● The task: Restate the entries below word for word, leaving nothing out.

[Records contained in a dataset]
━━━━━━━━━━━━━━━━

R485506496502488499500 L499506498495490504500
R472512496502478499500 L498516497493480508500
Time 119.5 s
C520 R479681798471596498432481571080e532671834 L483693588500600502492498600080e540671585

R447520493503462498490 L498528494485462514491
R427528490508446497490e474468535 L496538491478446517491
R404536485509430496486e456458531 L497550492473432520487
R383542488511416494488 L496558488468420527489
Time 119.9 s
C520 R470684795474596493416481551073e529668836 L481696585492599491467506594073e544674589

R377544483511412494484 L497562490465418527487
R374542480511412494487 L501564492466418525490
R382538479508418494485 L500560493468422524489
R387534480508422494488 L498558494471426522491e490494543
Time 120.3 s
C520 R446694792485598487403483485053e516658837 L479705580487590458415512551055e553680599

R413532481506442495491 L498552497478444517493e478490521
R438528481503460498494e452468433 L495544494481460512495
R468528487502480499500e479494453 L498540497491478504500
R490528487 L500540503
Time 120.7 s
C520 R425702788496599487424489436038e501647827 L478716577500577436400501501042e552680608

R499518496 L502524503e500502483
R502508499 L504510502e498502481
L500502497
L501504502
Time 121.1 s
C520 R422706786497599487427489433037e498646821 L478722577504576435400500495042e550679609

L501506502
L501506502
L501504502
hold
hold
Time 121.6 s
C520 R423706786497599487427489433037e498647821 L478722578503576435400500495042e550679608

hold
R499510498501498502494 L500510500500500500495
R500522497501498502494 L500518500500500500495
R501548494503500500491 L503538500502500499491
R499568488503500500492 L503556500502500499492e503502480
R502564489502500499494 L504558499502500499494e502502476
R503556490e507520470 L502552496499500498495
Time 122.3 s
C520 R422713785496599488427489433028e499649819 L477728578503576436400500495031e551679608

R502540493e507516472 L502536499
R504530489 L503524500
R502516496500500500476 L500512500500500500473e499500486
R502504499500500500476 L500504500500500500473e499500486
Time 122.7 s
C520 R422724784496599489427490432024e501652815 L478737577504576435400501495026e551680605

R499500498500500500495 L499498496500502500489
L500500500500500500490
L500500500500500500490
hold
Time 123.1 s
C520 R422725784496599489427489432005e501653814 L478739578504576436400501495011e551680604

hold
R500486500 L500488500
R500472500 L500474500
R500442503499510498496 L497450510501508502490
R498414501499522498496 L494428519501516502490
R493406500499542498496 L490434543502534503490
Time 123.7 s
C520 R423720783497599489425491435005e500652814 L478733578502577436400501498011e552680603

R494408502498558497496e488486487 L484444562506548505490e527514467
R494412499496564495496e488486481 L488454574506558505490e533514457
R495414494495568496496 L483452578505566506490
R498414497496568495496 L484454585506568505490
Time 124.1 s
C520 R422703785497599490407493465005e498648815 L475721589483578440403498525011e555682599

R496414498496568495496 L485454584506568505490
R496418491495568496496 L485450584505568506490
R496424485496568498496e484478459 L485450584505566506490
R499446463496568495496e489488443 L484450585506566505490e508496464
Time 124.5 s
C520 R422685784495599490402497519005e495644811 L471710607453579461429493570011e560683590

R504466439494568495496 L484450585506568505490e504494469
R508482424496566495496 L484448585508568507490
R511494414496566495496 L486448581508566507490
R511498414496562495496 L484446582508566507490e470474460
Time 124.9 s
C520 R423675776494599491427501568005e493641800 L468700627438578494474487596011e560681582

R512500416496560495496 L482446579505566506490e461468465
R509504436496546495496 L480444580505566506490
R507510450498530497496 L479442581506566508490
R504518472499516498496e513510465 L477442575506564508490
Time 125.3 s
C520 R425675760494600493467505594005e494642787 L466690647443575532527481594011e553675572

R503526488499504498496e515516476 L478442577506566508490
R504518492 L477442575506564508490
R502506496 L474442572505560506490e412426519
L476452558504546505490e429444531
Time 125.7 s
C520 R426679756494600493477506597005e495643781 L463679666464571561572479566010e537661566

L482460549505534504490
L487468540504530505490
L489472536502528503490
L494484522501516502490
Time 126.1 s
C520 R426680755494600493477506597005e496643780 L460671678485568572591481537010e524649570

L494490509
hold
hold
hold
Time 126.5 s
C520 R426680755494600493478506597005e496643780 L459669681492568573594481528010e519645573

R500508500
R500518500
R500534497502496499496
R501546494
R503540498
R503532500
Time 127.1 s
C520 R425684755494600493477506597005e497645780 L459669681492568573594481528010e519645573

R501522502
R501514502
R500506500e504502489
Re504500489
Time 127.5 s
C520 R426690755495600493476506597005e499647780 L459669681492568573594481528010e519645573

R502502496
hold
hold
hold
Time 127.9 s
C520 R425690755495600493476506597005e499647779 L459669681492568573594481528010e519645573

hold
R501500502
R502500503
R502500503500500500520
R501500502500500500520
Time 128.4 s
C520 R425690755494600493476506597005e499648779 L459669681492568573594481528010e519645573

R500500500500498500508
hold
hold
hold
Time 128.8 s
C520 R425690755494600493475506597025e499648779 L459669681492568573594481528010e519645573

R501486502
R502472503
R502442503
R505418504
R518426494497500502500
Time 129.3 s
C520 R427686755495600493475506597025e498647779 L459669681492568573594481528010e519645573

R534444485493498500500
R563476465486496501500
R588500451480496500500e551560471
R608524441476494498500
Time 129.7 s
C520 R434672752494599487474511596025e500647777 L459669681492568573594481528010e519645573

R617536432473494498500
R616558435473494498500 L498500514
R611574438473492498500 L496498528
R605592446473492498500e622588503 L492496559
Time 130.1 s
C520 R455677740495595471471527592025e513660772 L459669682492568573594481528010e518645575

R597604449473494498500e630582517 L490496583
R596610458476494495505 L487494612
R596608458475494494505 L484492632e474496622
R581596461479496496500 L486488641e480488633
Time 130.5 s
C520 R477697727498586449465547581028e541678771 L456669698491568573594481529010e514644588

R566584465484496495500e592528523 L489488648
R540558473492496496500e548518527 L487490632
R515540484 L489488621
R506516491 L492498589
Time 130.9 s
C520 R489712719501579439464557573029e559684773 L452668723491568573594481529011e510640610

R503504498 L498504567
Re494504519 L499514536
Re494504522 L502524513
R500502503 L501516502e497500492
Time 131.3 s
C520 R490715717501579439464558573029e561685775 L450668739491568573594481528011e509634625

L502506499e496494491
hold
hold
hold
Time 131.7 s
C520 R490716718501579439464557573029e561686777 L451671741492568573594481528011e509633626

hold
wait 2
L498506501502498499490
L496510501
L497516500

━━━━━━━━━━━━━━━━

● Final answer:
R485506496502488499500 L499506498495490504500
R472512496502478499500 L498516497493480508500
Time 119.5 s
C520 R479681798471596498432481571080e532671834 L483693588500600502492498600080e540671585

R447520493503462498490 L498528494485462514491
R427528490508446497490e474468535 L496538491478446517491
R404536485509430496486e456458531 L497550492473432520487
R383542488511416494488 L496558488468420527489
Time 119.9 s
C520 R470684795474596493416481551073e529668836 L481696585492599491467506594073e544674589

R377544483511412494484 L497562490465418527487
R374542480511412494487 L501564492466418525490
R382538479508418494485 L500560493468422524489
R387534480508422494488 L498558494471426522491e490494543
Time 120.3 s
C520 R446694792485598487403483485053e516658837 L479705580487590458415512551055e553680599

R413532481506442495491 L498552497478444517493e478490521
R438528481503460498494e452468433 L495544494481460512495
R468528487502480499500e479494453 L498540497491478504500
R490528487 L500540503
Time 120.7 s
C520 R425702788496599487424489436038e501647827 L478716577500577436400501501042e552680608

R499518496 L502524503e500502483
R502508499 L504510502e498502481
L500502497
L501504502
Time 121.1 s
C520 R422706786497599487427489433037e498646821 L478722577504576435400500495042e550679609

L501506502
L501506502
L501504502
hold
hold
Time 121.6 s
C520 R423706786497599487427489433037e498647821 L478722578503576435400500495042e550679608

hold
R499510498501498502494 L500510500500500500495
R500522497501498502494 L500518500500500500495
R501548494503500500491 L503538500502500499491
R499568488503500500492 L503556500502500499492e503502480
R502564489502500499494 L504558499502500499494e502502476
R503556490e507520470 L502552496499500498495
Time 122.3 s
C520 R422713785496599488427489433028e499649819 L477728578503576436400500495031e551679608

R502540493e507516472 L502536499
R504530489 L503524500
R502516496500500500476 L500512500500500500473e499500486
R502504499500500500476 L500504500500500500473e499500486
Time 122.7 s
C520 R422724784496599489427490432024e501652815 L478737577504576435400501495026e551680605

R499500498500500500495 L499498496500502500489
L500500500500500500490
L500500500500500500490
hold
Time 123.1 s
C520 R422725784496599489427489432005e501653814 L478739578504576436400501495011e551680604

hold
R500486500 L500488500
R500472500 L500474500
R500442503499510498496 L497450510501508502490
R498414501499522498496 L494428519501516502490
R493406500499542498496 L490434543502534503490
Time 123.7 s
C520 R423720783497599489425491435005e500652814 L478733578502577436400501498011e552680603

R494408502498558497496e488486487 L484444562506548505490e527514467
R494412499496564495496e488486481 L488454574506558505490e533514457
R495414494495568496496 L483452578505566506490
R498414497496568495496 L484454585506568505490
Time 124.1 s
C520 R422703785497599490407493465005e498648815 L475721589483578440403498525011e555682599

R496414498496568495496 L485454584506568505490
R496418491495568496496 L485450584505568506490
R496424485496568498496e484478459 L485450584505566506490
R499446463496568495496e489488443 L484450585506566505490e508496464
Time 124.5 s
C520 R422685784495599490402497519005e495644811 L471710607453579461429493570011e560683590

R504466439494568495496 L484450585506568505490e504494469
R508482424496566495496 L484448585508568507490
R511494414496566495496 L486448581508566507490
R511498414496562495496 L484446582508566507490e470474460
Time 124.9 s
C520 R423675776494599491427501568005e493641800 L468700627438578494474487596011e560681582

R512500416496560495496 L482446579505566506490e461468465
R509504436496546495496 L480444580505566506490
R507510450498530497496 L479442581506566508490
R504518472499516498496e513510465 L477442575506564508490
Time 125.3 s
C520 R425675760494600493467505594005e494642787 L466690647443575532527481594011e553675572

R503526488499504498496e515516476 L478442577506566508490
R504518492 L477442575506564508490
R502506496 L474442572505560506490e412426519
L476452558504546505490e429444531
Time 125.7 s
C520 R426679756494600493477506597005e495643781 L463679666464571561572479566010e537661566

L482460549505534504490
L487468540504530505490
L489472536502528503490
L494484522501516502490
Time 126.1 s
C520 R426680755494600493477506597005e496643780 L460671678485568572591481537010e524649570

L494490509
hold
hold
hold
Time 126.5 s
C520 R426680755494600493478506597005e496643780 L459669681492568573594481528010e519645573

R500508500
R500518500
R500534497502496499496
R501546494
R503540498
R503532500
Time 127.1 s
C520 R425684755494600493477506597005e497645780 L459669681492568573594481528010e519645573

R501522502
R501514502
R500506500e504502489
Re504500489
Time 127.5 s
C520 R426690755495600493476506597005e499647780 L459669681492568573594481528010e519645573

R502502496
hold
hold
hold
Time 127.9 s
C520 R425690755495600493476506597005e499647779 L459669681492568573594481528010e519645573

hold
R501500502
R502500503
R502500503500500500520
R501500502500500500520
Time 128.4 s
C520 R425690755494600493476506597005e499648779 L459669681492568573594481528010e519645573

R500500500500498500508
hold
hold
hold
Time 128.8 s
C520 R425690755494600493475506597025e499648779 L459669681492568573594481528010e519645573

R501486502
R502472503
R502442503
R505418504
R518426494497500502500
Time 129.3 s
C520 R427686755495600493475506597025e498647779 L459669681492568573594481528010e519645573

R534444485493498500500
R563476465486496501500
R588500451480496500500e551560471
R608524441476494498500
Time 129.7 s
C520 R434672752494599487474511596025e500647777 L459669681492568573594481528010e519645573

R617536432473494498500
R616558435473494498500 L498500514
R611574438473492498500 L496498528
R605592446473492498500e622588503 L492496559
Time 130.1 s
C520 R455677740495595471471527592025e513660772 L459669682492568573594481528010e518645575

R597604449473494498500e630582517 L490496583
R596610458476494495505 L487494612
R596608458475494494505 L484492632e474496622
R581596461479496496500 L486488641e480488633
Time 130.5 s
C520 R477697727498586449465547581028e541678771 L456669698491568573594481529010e514644588

R566584465484496495500e592528523 L489488648
R540558473492496496500e548518527 L487490632
R515540484 L489488621
R506516491 L492498589
Time 130.9 s
C520 R489712719501579439464557573029e559684773 L452668723491568573594481529011e510640610

R503504498 L498504567
Re494504519 L499514536
Re494504522 L502524513
R500502503 L501516502e497500492
Time 131.3 s
C520 R490715717501579439464558573029e561685775 L450668739491568573594481528011e509634625

L502506499e496494491
hold
hold
hold
Time 131.7 s
C520 R490716718501579439464557573029e561686777 L451671741492568573594481528011e509633626

hold
wait 2
L498506501502498499490
L496510501
L497516500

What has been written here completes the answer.